Press Release
September 14, 2010


A third of the government expenses for salary, maintenance and other operating expenses (MOOE) and capital outlays is appropriated to 14 government-owned and controlled corporations (GOCCs) being closely monitored by the government, Senator Franklin Drilon said Tuesday.

Drilon, chairman of the Senate Finance Committee, said P532.25 billion is being spent by the government to 14 GOCCs in 2010, as against total new appropriations less the automatic appropriations of P909.28 billion.

"One-third of the total expenditure in the entire government would go to the GOCCs, and yet they have gone on their merry way, they have been their own Congress, they have been their own BIR and Finance and they have been their own department," Drilon told a budget hearing.

"It's about time that we take a serious look on such a huge portion of our national expenditure program which is not monitored. Nobody is looking into these GOCCs with much detail," he said.

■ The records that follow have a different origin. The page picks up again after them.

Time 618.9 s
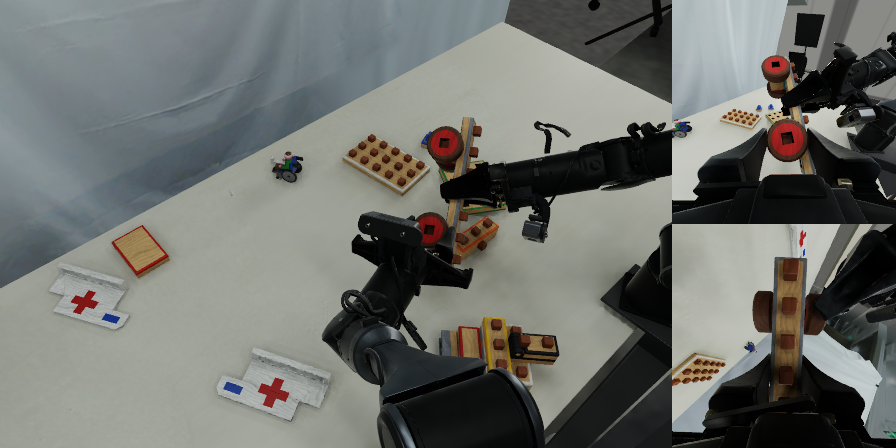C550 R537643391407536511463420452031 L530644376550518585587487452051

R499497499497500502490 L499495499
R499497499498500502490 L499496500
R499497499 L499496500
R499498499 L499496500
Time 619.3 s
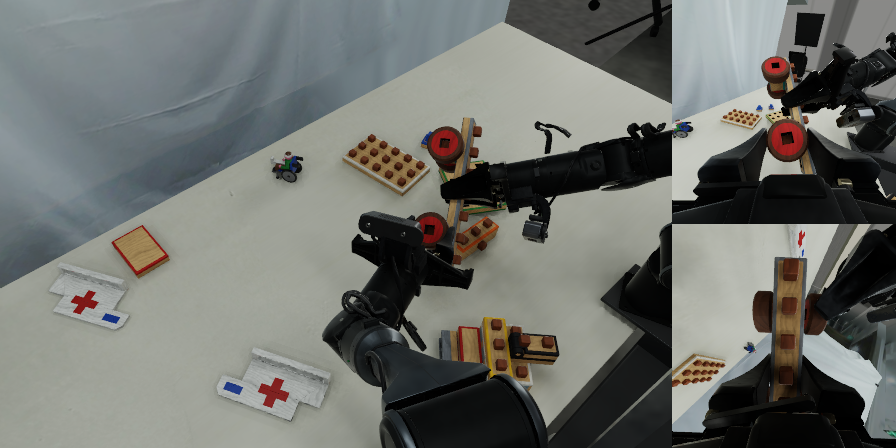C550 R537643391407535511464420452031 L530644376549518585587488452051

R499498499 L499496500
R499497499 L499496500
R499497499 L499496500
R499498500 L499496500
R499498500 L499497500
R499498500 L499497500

The 14 monitored GOCCs include the National Food Authority, National Irrigation Administration, National Electrification Administration, power companies National Power Corp., Power Sector Assets and Liabilities Management Corp. and National Transmission Corp. (counted as one), Philippine National Oil Co., National Housing Authority, Local Water Utilities Administration, Metropolitan Waterworks and Sewerage System, National Development Corp., Light Rail Transit Authority, Philippine Economic Zone Authority, Philippine National Railways, Philippine Ports Authority and Home Guaranty Corp.

Comprising the outlay of 14 monitored GOCCs for 2010 are personal services, P11.95 billion; MOOE, P444.72 billion; and capital outlays, P75.59 billion.

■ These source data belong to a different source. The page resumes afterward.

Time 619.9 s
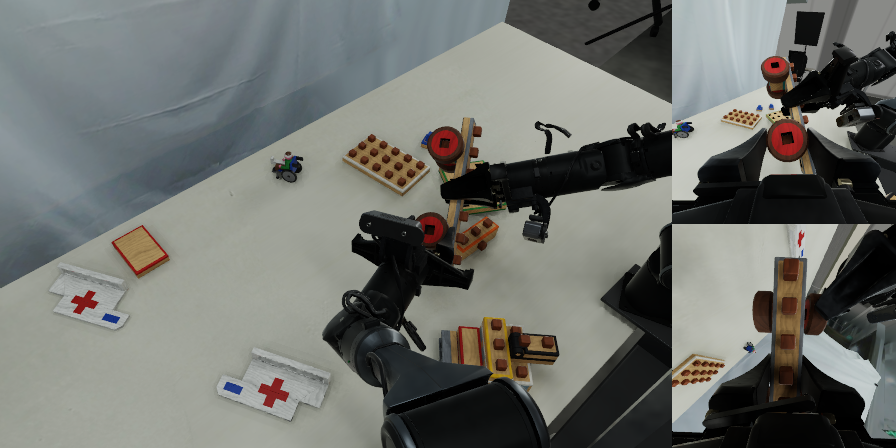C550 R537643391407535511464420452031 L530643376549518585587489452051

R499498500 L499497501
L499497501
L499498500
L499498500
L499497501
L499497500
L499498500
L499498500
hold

On the basis of these findings, Drilon said his committee will craft a remedial law called Public Enterprise Governance Act of 2010, which will also establish a council that will monitor and review the operations of 157 state-owned firms, as a result of the hearings on the unwarranted and obscene bonuses and allowances being enjoyed by the governing boards of state-run enterprises.

The proposed Government Corporate Monitoring and Coordinating Council, which came into existence in 1984 but was dissolved in 2001, would have the authority to merge or abolish various GOCCs, impose standards of performance for the appointment of the board of directors, and come up with a review of the salary structure of GOCCs.

Finance Secretary Cesar Purisima also suggested that the monitoring body should cover 588 water districts and electric cooperatives because "they represent contingent liabilities of the government."

"We need a strong law in order to put a stop on these practices that have gone haywire," Drilon said.

Total assets of all GOCCs stood at P4.29 trillion in 2008, compared with P3.85 trillion in 2007, but Drilon said that 43% of the national debt is owed to creditors because of the GOCCs.

Drilon said his committee is eyeing the Budget and Finance departments and the National Economic Development Authority as members of the monitoring body, and will include "private sector participation" such as the Institute of Corporate Directors and the Management Association of the Philippines.

He said the committee is now readying its report for submission in plenary before sessions adjourn on October 15.

"Hopefully by the first half of next year, we should have a law already in place," he said.